I do not think that the situation has changed. Indeed, we want to try to make sure that there is not a blockage with summary dismissal in the military system that prevents it from being considered at any other stage and therefore compels such cases to go to the civilian system. We want to remove that blockage to ensure that, as far as is humanly possible, the person who looks at the evidence with a view to prosecution—the director of service prosecutions—not only considers the evidential test and the public interest but has experience of a military or combat situation. That is more important than ever, given, as I mentioned earlier, the asymmetric nature of warfare. Things that were regarded as unreasonable 20 or 30 years ago may, given the advent of suicide bombers who pretend to be prisoners and given other developments, now be considered reasonable. Actions that were considered beyond the bounds some time ago may now be considered reasonable, because of changed circumstances, not because of changes in the actions themselves. The person who is best placed to weigh the evidence of offence against mitigating circumstances is the director of service prosecutions, which is why I am trying to ensure that, as far as humanly possible, they make those decisions, independent of the chain of command, the Secretary of State and the civilian system.
May I make some progress before giving way?
As long as we fail to tackle the problem, cases such as the Trooper Williams case could reoccur.
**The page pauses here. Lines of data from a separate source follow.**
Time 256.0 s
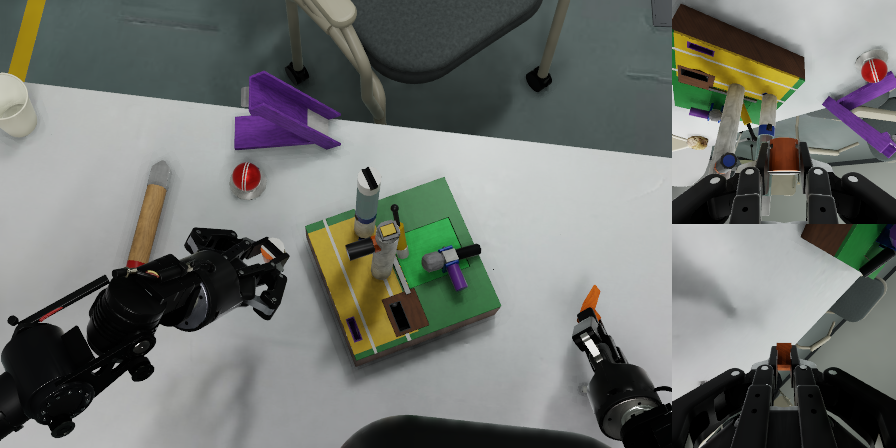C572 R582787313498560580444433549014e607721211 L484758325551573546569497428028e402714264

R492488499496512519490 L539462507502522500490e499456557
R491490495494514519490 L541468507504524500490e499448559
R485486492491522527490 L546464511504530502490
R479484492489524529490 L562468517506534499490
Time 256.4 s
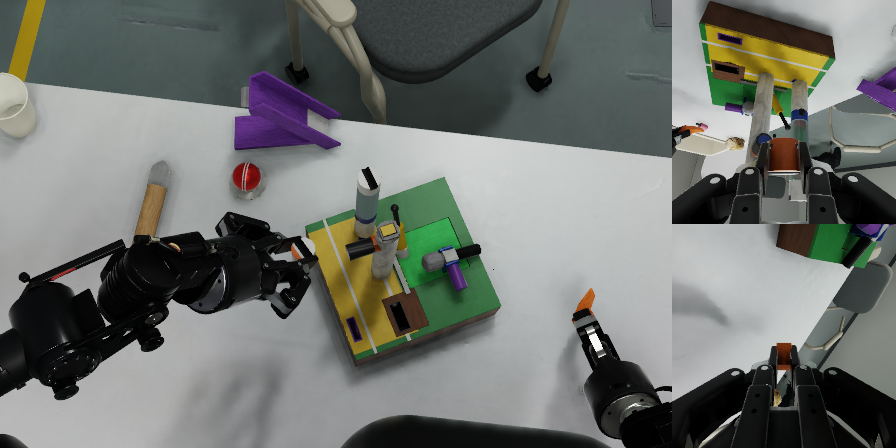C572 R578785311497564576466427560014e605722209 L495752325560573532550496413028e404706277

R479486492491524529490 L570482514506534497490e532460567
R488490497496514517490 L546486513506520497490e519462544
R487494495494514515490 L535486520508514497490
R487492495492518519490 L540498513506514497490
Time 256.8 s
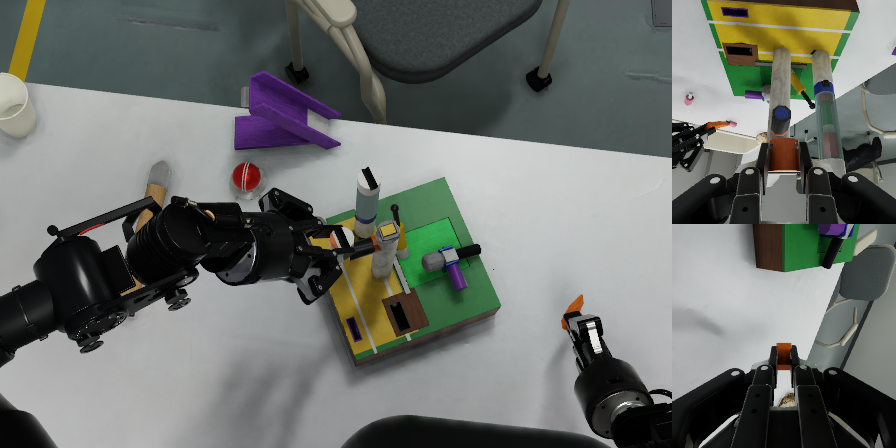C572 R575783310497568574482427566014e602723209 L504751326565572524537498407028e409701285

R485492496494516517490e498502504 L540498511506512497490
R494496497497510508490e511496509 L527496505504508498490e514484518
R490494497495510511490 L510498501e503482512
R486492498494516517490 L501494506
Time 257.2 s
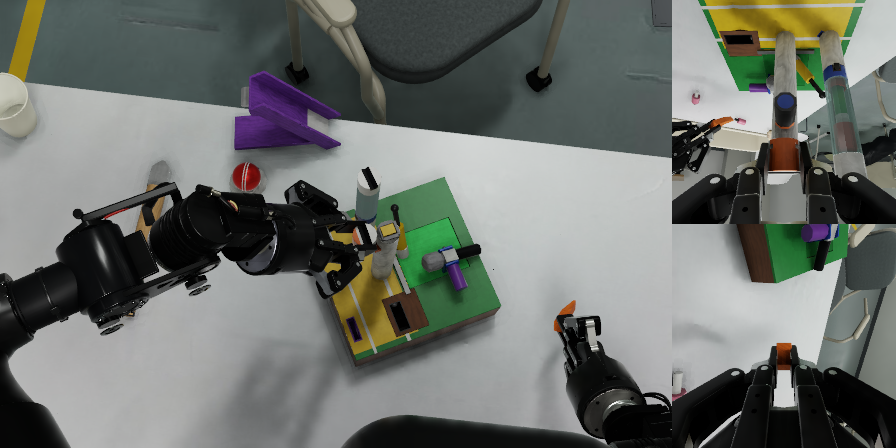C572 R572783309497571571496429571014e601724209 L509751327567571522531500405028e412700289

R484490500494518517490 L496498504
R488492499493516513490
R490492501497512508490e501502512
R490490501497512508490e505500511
I want to try to avoid that, and it is my strong belief that it can be avoided. All offences can be dealt with properly under service law. The court martial is, and will remain, a court that complies with the European convention on human rights. It is right that even the most serious cases should be resolved within the service system once proceedings have begun. As we told the Defence Committee more than a year ago in a proposal that it described as "sensible", the Bill will remove the power of commanding officers to dismiss such serious offences in the manner described, thus protecting the whole military system from gradual encroachment by the civilian system.
Can soldiers who are charged with a serious offence such as murder opt for civilian jurisdiction rather than for court martial?
No. They can apply for a court martial on a range of offences, but they cannot opt out in favour of the civilian system. They are members of the armed forces, and are subject to military discipline. We are trying to make sure that that military discipline and the military system itself can, as far as possible, deal with the most serious offences.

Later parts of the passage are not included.